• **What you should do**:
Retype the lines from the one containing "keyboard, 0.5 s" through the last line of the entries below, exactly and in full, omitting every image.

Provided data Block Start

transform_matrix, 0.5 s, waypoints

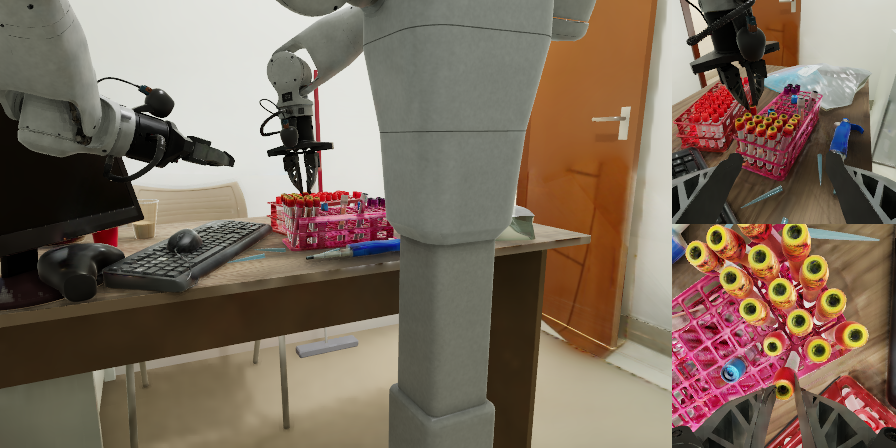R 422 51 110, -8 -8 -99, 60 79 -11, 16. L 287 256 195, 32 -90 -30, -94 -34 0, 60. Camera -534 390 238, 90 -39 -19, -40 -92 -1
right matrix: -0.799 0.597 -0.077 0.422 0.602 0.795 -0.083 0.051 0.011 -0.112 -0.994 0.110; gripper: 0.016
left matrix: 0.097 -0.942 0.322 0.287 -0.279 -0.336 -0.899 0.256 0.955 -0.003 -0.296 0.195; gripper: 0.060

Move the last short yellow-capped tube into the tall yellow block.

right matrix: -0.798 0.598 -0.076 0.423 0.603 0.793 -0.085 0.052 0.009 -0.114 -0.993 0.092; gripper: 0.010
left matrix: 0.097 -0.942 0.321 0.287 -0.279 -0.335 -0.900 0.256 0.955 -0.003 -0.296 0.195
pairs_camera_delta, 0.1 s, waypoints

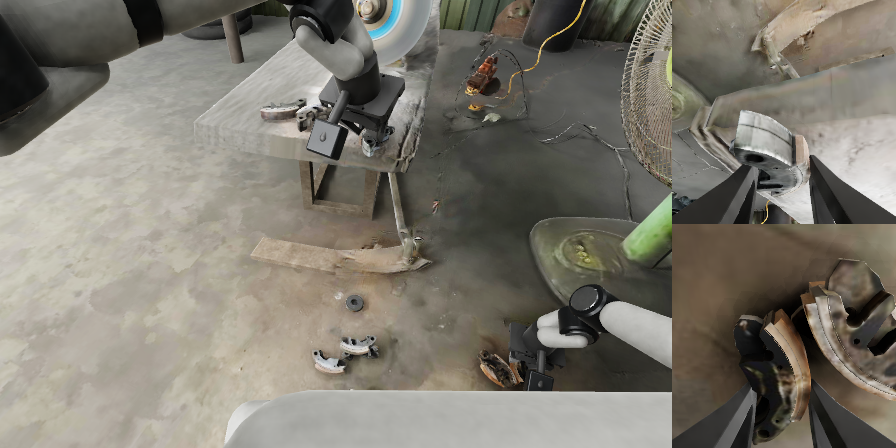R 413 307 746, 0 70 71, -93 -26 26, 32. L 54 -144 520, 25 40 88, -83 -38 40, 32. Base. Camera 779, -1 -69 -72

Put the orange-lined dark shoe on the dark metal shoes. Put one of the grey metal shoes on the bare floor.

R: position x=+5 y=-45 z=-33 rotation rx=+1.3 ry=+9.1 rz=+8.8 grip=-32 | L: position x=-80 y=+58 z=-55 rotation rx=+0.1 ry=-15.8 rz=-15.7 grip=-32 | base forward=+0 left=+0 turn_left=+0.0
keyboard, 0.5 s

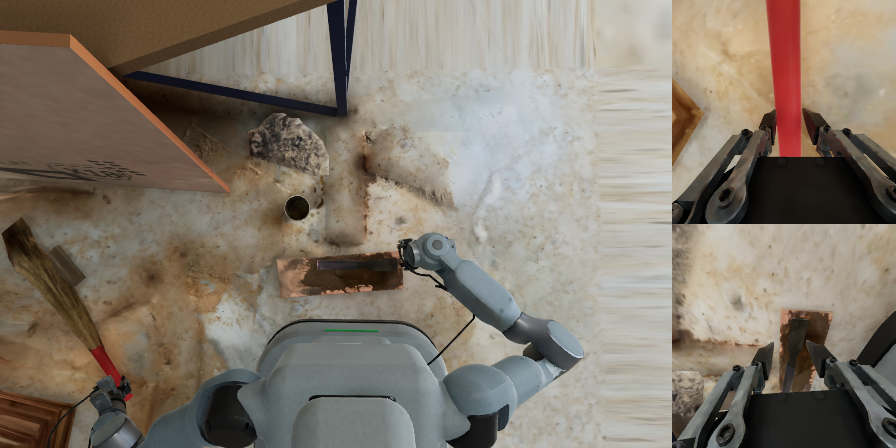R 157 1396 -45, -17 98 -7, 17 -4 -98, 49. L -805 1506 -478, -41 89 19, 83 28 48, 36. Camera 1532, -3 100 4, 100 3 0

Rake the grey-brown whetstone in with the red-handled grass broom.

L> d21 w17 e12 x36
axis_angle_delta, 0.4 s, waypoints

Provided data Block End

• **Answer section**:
keyboard, 0.5 s

R 157 1396 -45, -17 98 -7, 17 -4 -98, 49. L -805 1506 -478, -41 89 19, 83 28 48, 36. Camera 1532, -3 100 4, 100 3 0

Rake the grey-brown whetstone in with the red-handled grass broom.

L> d21 w17 e12 x36
axis_angle_delta, 0.4 s, waypoints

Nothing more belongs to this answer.